Desembargadores em sessão na 2ª Câmara Criminal do Tribunal de Justiça do Tocantins

A 2ª Câmara Criminal do Tribunal de Justiça negou Habeas Corpus ao ex-prefeito de Goiatins Olimpio Barbosa Neto, durante a 8ª Sessão Ordinária realizada nesta terça-feira, (21/03). A decisão mantém em curso a ação penal (Processo N° 0000730-84.2014.827.2720) que tramita contra o ex-gestor na Comarca de Goiatins. O ex-prefeito é acusado do crime de responsabilidade por não ter prestado contas da administração financeira do município, referente ao ano de 2008, ao Tribunal de Contas do Estado do Tocantins.

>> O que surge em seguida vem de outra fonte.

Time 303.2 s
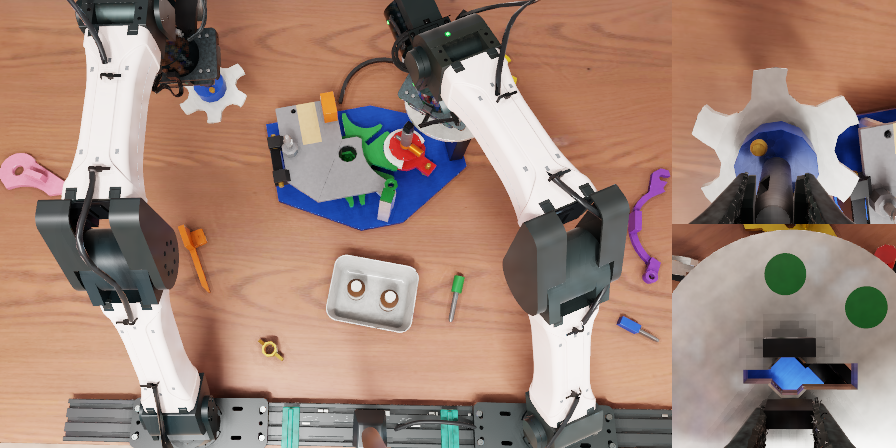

No Habeas Corpus, a defesa pede o trancamento da ação alegando a falta de justa causa para que o processo continue tramitando. A defesa sustenta não ter havido crime, ao argumentar que as contas não prestadas são contas de ordenador de despesa e só existe infringência à lei caso o gestor deixe de prestar contas “anuais da administração financeira” do município à Câmara dos Vereadores, ou a outro órgão indicado na Constituição estadual.

Para a defesa, o prefeito é obrigado a prestar contas anualmente após o final de cada exercício, à Câmara dos Vereadores, da gestão orçamentária, patrimonial e financeira, consolidada no balanço geral do município, as chamadas contas consolidadas ou de governo e não contas de ordenador de despesas.

”Não há previsão legal de crime de responsabilidade para esse caso. Não é crime deixar de prestar contas anuais ao Tribunal de Contas do Estado, por absoluta falta de definição legal”, afirma, em trecho do Habeas Corpus (Processo Nº 0007164-33.2016.827.0000).

Presidida pela desembargadora Maysa Vendramini Rosal, a 2ª Câmara Criminal negou o pedido por unanimidade, conforme o voto do relator, o juiz Zacarias Leonardo, que substitui o desembargador Luiz Gadotti. Votaram com relator as desembargadoras Jacqueline Adorno, Etelvina Maria Sampaio Felipe e a juiza Célia Regina Régis.

No voto, o relator afirma não haver “qualquer motivo legal” para o trancamento da ação e entende que, diferentemente do que a defesa alega, a justiça tem reconhecido em decisões (jurisprudência nacional) “a tipicidade do crime em tese praticado” pelo ex-prefeito.

Para o relator, o trancamento da ação penal por habeas corpus exige que a denúncia descreva fato que em tese não constitui crime. “Assim, é preciso que se mostre evidente a inexistência de indícios de autoria, atipicidade da conduta, extinção da punibilidade, bem como a manifesta imprestabilidade da peça acusatória”, escreve, no voto.